Every encoding has a particular charset associated with it, but there can be more than one encoding for a given charset. A character is simply what it sounds like, a set of characters. There are a large number of charsets, including many that are intended for particular scripts or languages.

However, we are well along the way in the transition to Unicode, which includes a character set capable of representing almost all the world's scripts. However, there are multiple encodings for Unicode. An encoding is a way of mapping a string of characters to a string of bytes. Examples of Unicode encodings include UTF-8, UTF-16 BE, and UTF-16 LE . Each of these has advantages for particular applications or machine architectures.

Matthew Flaschen
+8  A: 

Basically:

  1. charset is the set of characters you can use
  2. encoding is the way these characters are stored into memory
Svetlozar Angelov
True, but in actual use "charset" usually refers to *both* the character repertoire and the encoding scheme.
Alan Moore
+2  A: 

A character set, or character repertoire, is simply a set (an unordered collection) of characters. A coded character set assigns an integer (a "code point") to each character in the repertoire. An encoding is a way of representing code points unambiguously as a stream of bytes.

Jonathan Feinberg
+2  A: 

A charset is just a set; it either contains, e.g. the Euro sign, or else it doesn't. That's all.
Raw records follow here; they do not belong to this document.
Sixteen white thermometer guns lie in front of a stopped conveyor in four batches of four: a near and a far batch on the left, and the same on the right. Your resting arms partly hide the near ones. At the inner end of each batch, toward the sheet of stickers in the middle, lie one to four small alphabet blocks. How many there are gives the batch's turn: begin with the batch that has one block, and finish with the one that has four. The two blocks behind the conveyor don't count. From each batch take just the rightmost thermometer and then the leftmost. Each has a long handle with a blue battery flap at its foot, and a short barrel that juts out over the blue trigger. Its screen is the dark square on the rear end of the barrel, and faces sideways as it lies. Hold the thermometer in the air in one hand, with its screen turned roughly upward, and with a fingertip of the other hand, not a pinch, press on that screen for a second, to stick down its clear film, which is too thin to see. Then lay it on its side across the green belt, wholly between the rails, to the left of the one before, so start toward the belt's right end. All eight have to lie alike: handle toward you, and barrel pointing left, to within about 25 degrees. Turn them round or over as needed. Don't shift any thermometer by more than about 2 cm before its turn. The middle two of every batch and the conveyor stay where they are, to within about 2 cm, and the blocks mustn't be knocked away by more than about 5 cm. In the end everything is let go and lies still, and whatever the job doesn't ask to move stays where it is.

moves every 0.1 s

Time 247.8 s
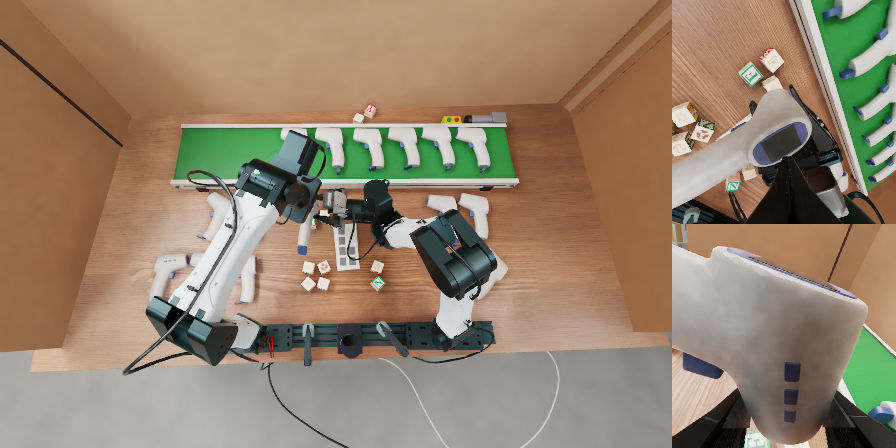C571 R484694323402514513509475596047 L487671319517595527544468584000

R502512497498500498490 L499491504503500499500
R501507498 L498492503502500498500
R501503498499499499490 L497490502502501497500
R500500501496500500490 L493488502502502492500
An encoding is a bijective mapping from a character set to a set of integers. If it supports the Euro sign, it must assign a specific integer to that character and to no other.

Kilian Foth
Does it have to be bijective?
Jörg W Mittag
Well, encoding and decoding should be deterministic, so there really can't be any ambiguous mappings. I suppose you could have a non-contiguous set of integers as the codomain, but that would waste space when you store text, and engineers hate wasted space.
Kilian Foth
Legacy character encodings are often not bijective. For example, in IBM437, both ß and β are represented by 0xE1.
dan04
+3  A: 

In addition to the other answers I think this article is a good read http://www.joelonsoftware.com/articles/Unicode.html

mattanja
Thanks a lot for introducing the article. It *is* a good one.
TK
+1  A: 

Googled for it. http://en.wikipedia.org/wiki/Character_encoding

The difference seems to be subtle. The term charset actually doesn't apply to Unicode. Unicode goes through a series of abstractions. abstract characters -> code points -> encoding of code points to bytes.
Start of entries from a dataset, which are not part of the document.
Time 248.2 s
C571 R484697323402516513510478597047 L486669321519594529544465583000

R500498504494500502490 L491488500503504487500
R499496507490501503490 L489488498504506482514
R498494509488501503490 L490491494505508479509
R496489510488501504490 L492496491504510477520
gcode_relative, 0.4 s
Charsets actually skip this and directly jump from characters to bytes. sequence of bytes <-> sequence of characters

In short, encoding : code points -> bytes charset: characters -> bytes

Fakrudeen
+2  A: 

A character encoding consists of:

  1. The set of supported characters
  2. A mapping between characters and integers ("code points")
  3. How code points are encoded as a series of "code units" (e.g., 16-bit units for UTF-16)
  4. How code units are encoded into bytes (e.g., big-endian or little-endian)

Step #1 by itself is a "character repertoire" or abstract "character set", and #1 + #2 = a "coded character set".

But back before Unicode became popular and everyone (except East Asians) was using a single-byte encoding, steps #3 and #4 were trivial (code point = code unit = byte). Thus, older protocols didn't clearly distinguish between "character encoding" and "coded character set". Older protocols use charset when they really mean encoding.

dan04